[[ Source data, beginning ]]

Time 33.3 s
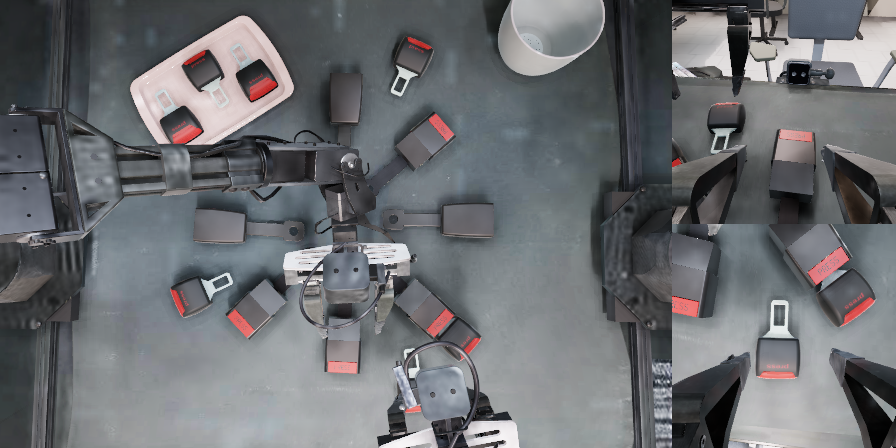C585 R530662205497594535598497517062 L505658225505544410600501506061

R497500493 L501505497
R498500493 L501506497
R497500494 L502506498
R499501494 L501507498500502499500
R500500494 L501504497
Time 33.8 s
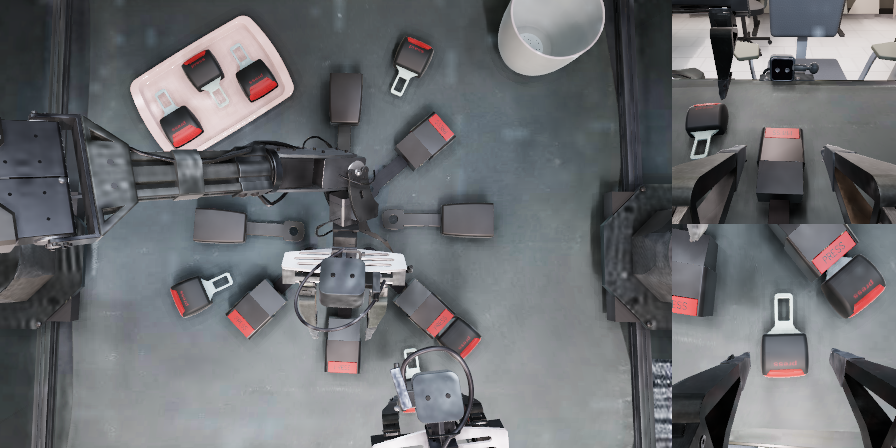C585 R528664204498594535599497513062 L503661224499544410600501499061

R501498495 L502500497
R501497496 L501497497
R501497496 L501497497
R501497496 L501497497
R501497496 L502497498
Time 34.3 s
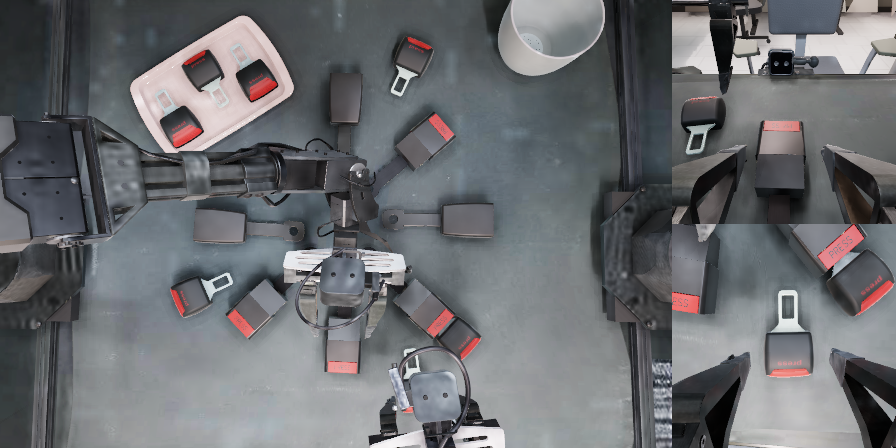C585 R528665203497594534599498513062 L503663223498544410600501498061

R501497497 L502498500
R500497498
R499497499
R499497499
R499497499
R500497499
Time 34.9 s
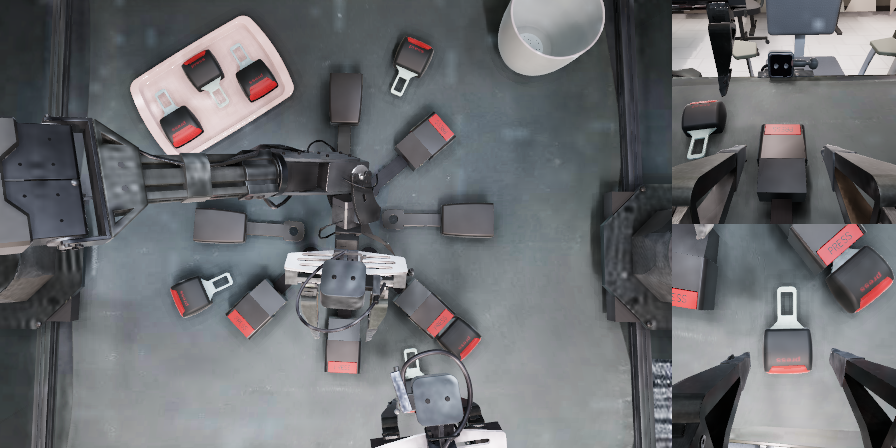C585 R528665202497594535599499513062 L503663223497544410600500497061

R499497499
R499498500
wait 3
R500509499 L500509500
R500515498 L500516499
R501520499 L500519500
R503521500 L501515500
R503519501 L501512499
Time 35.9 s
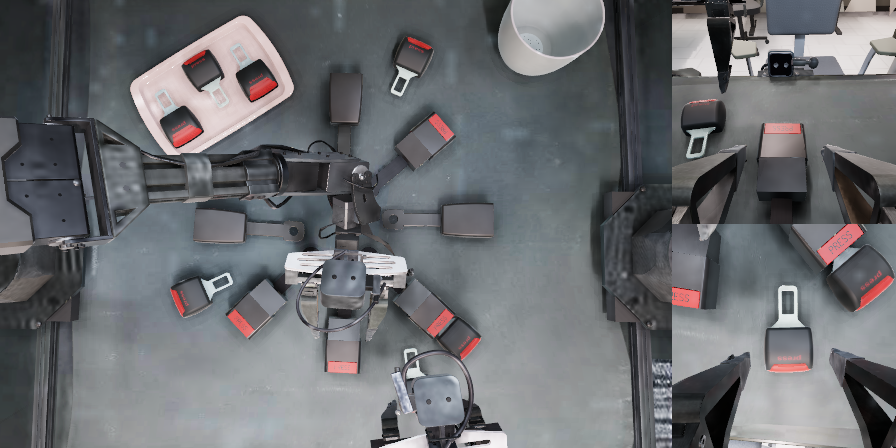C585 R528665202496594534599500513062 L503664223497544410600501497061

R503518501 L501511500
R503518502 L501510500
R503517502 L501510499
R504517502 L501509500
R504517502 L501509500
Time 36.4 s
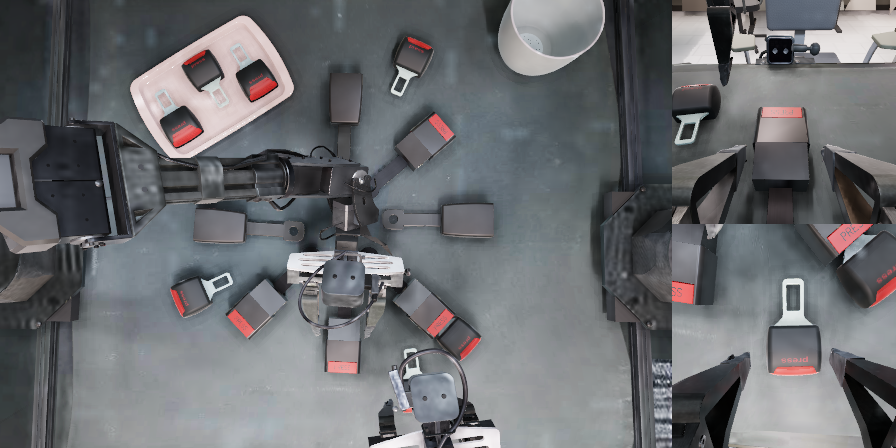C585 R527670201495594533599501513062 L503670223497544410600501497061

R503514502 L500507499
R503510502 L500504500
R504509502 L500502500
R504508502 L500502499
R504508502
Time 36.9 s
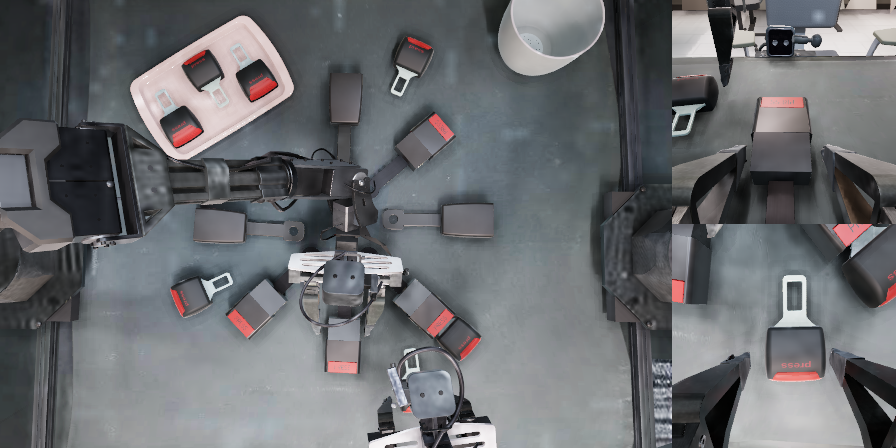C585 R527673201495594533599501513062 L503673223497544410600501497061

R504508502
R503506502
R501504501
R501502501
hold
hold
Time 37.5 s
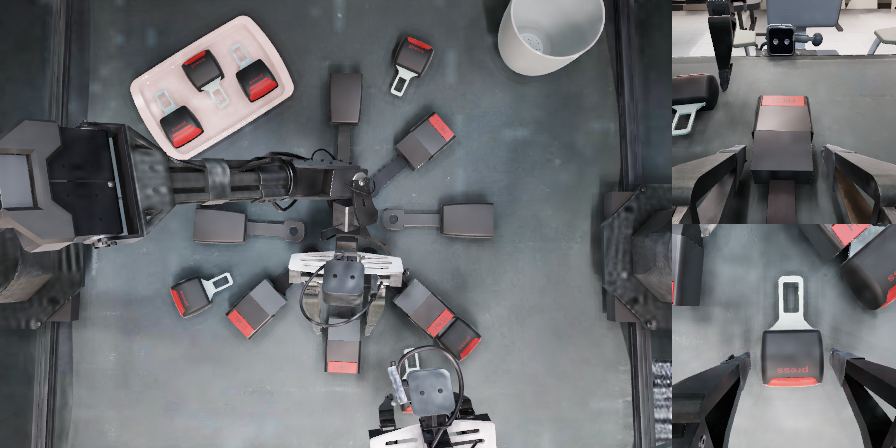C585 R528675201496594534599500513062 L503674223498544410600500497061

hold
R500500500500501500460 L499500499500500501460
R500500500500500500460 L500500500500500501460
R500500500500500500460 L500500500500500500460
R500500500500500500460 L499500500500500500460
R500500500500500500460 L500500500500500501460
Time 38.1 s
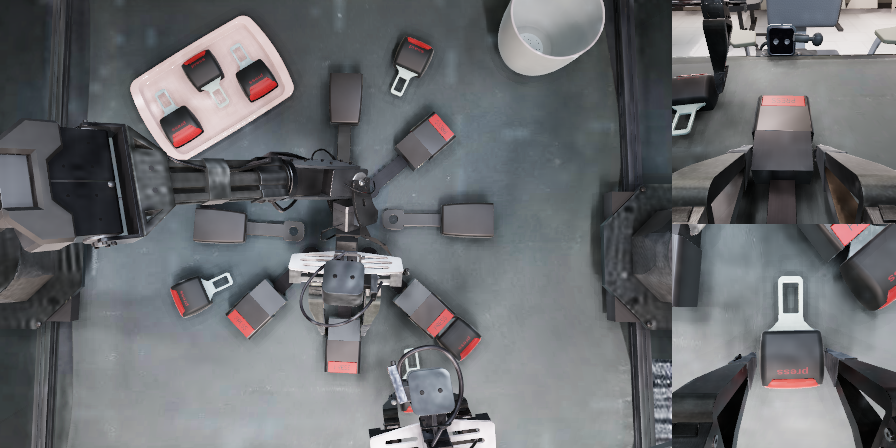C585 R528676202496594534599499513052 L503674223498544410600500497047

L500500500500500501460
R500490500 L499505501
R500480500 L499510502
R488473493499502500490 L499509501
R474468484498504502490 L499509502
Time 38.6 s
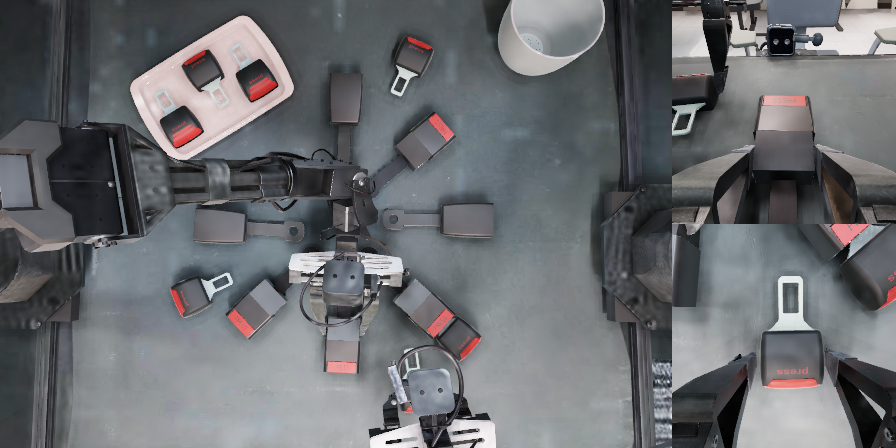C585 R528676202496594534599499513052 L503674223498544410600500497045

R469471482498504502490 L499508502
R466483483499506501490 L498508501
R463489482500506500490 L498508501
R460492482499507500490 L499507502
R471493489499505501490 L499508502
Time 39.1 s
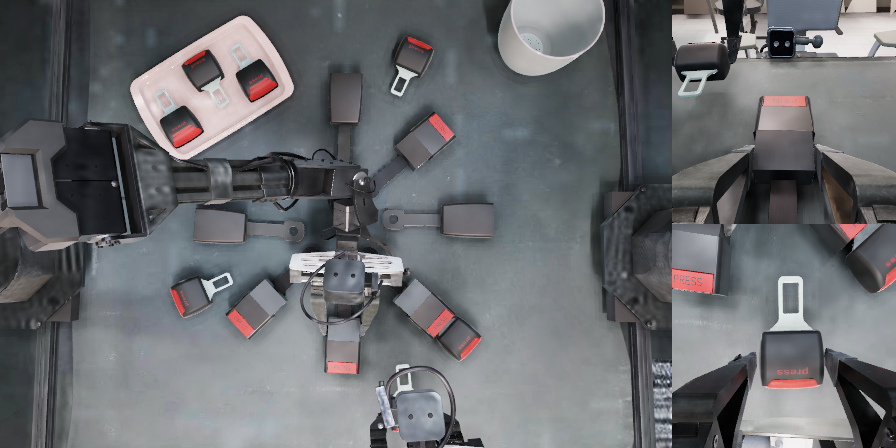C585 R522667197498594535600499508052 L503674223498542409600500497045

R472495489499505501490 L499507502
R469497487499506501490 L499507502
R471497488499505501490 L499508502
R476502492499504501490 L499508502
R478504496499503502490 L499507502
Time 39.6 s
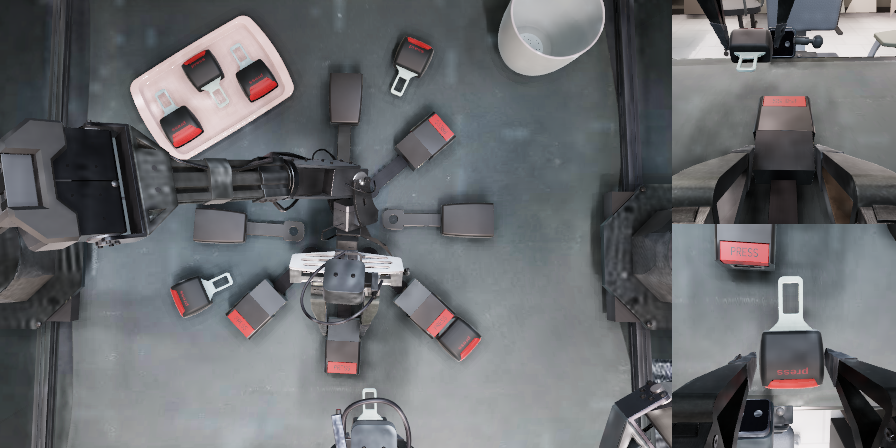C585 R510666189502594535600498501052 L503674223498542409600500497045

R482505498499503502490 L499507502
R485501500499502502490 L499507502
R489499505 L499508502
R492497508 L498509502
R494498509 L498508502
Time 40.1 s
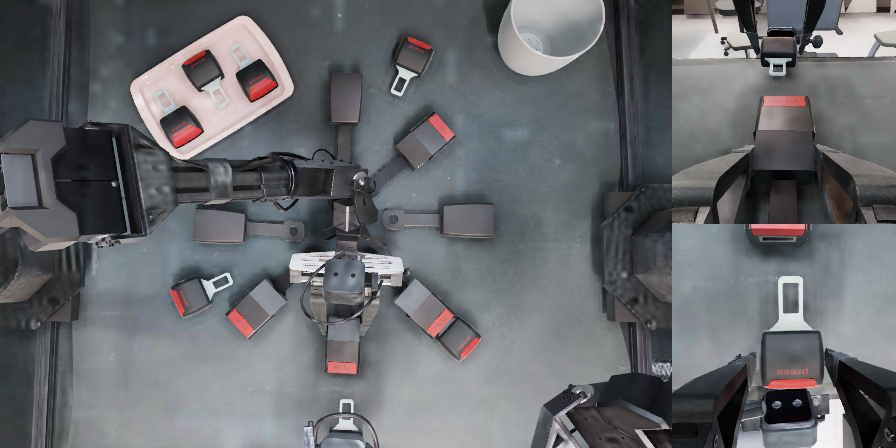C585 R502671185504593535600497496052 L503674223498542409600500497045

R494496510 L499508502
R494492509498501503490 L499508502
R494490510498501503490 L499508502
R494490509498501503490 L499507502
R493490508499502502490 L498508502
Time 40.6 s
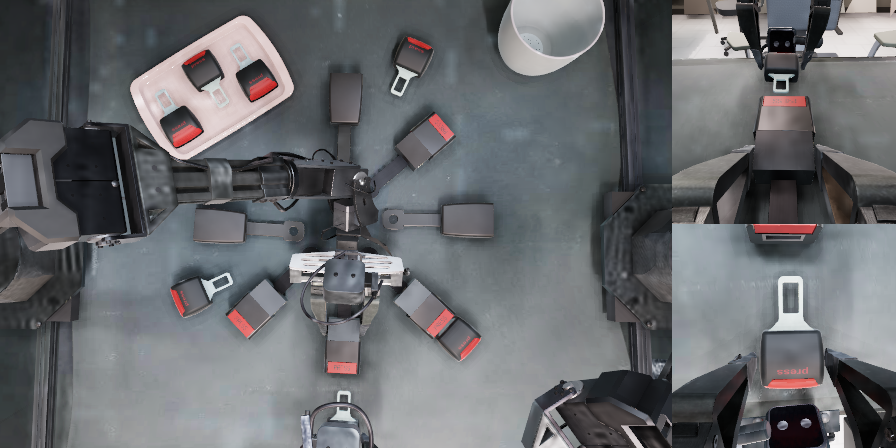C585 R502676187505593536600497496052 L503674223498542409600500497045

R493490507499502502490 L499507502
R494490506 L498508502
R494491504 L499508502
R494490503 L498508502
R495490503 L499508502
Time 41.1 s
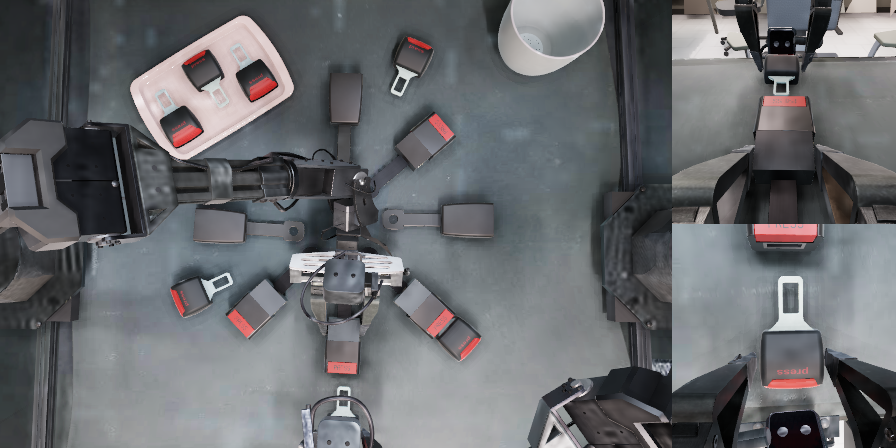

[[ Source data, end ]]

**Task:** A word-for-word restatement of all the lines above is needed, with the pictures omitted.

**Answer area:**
Time 33.3 s
C585 R530662205497594535598497517062 L505658225505544410600501506061

R497500493 L501505497
R498500493 L501506497
R497500494 L502506498
R499501494 L501507498500502499500
R500500494 L501504497
Time 33.8 s
C585 R528664204498594535599497513062 L503661224499544410600501499061

R501498495 L502500497
R501497496 L501497497
R501497496 L501497497
R501497496 L501497497
R501497496 L502497498
Time 34.3 s
C585 R528665203497594534599498513062 L503663223498544410600501498061

R501497497 L502498500
R500497498
R499497499
R499497499
R499497499
R500497499
Time 34.9 s
C585 R528665202497594535599499513062 L503663223497544410600500497061

R499497499
R499498500
wait 3
R500509499 L500509500
R500515498 L500516499
R501520499 L500519500
R503521500 L501515500
R503519501 L501512499
Time 35.9 s
C585 R528665202496594534599500513062 L503664223497544410600501497061

R503518501 L501511500
R503518502 L501510500
R503517502 L501510499
R504517502 L501509500
R504517502 L501509500
Time 36.4 s
C585 R527670201495594533599501513062 L503670223497544410600501497061

R503514502 L500507499
R503510502 L500504500
R504509502 L500502500
R504508502 L500502499
R504508502
Time 36.9 s
C585 R527673201495594533599501513062 L503673223497544410600501497061

R504508502
R503506502
R501504501
R501502501
hold
hold
Time 37.5 s
C585 R528675201496594534599500513062 L503674223498544410600500497061

hold
R500500500500501500460 L499500499500500501460
R500500500500500500460 L500500500500500501460
R500500500500500500460 L500500500500500500460
R500500500500500500460 L499500500500500500460
R500500500500500500460 L500500500500500501460
Time 38.1 s
C585 R528676202496594534599499513052 L503674223498544410600500497047

L500500500500500501460
R500490500 L499505501
R500480500 L499510502
R488473493499502500490 L499509501
R474468484498504502490 L499509502
Time 38.6 s
C585 R528676202496594534599499513052 L503674223498544410600500497045

R469471482498504502490 L499508502
R466483483499506501490 L498508501
R463489482500506500490 L498508501
R460492482499507500490 L499507502
R471493489499505501490 L499508502
Time 39.1 s
C585 R522667197498594535600499508052 L503674223498542409600500497045

R472495489499505501490 L499507502
R469497487499506501490 L499507502
R471497488499505501490 L499508502
R476502492499504501490 L499508502
R478504496499503502490 L499507502
Time 39.6 s
C585 R510666189502594535600498501052 L503674223498542409600500497045

R482505498499503502490 L499507502
R485501500499502502490 L499507502
R489499505 L499508502
R492497508 L498509502
R494498509 L498508502
Time 40.1 s
C585 R502671185504593535600497496052 L503674223498542409600500497045

R494496510 L499508502
R494492509498501503490 L499508502
R494490510498501503490 L499508502
R494490509498501503490 L499507502
R493490508499502502490 L498508502
Time 40.6 s
C585 R502676187505593536600497496052 L503674223498542409600500497045

R493490507499502502490 L499507502
R494490506 L498508502
R494491504 L499508502
R494490503 L498508502
R495490503 L499508502
Time 41.1 s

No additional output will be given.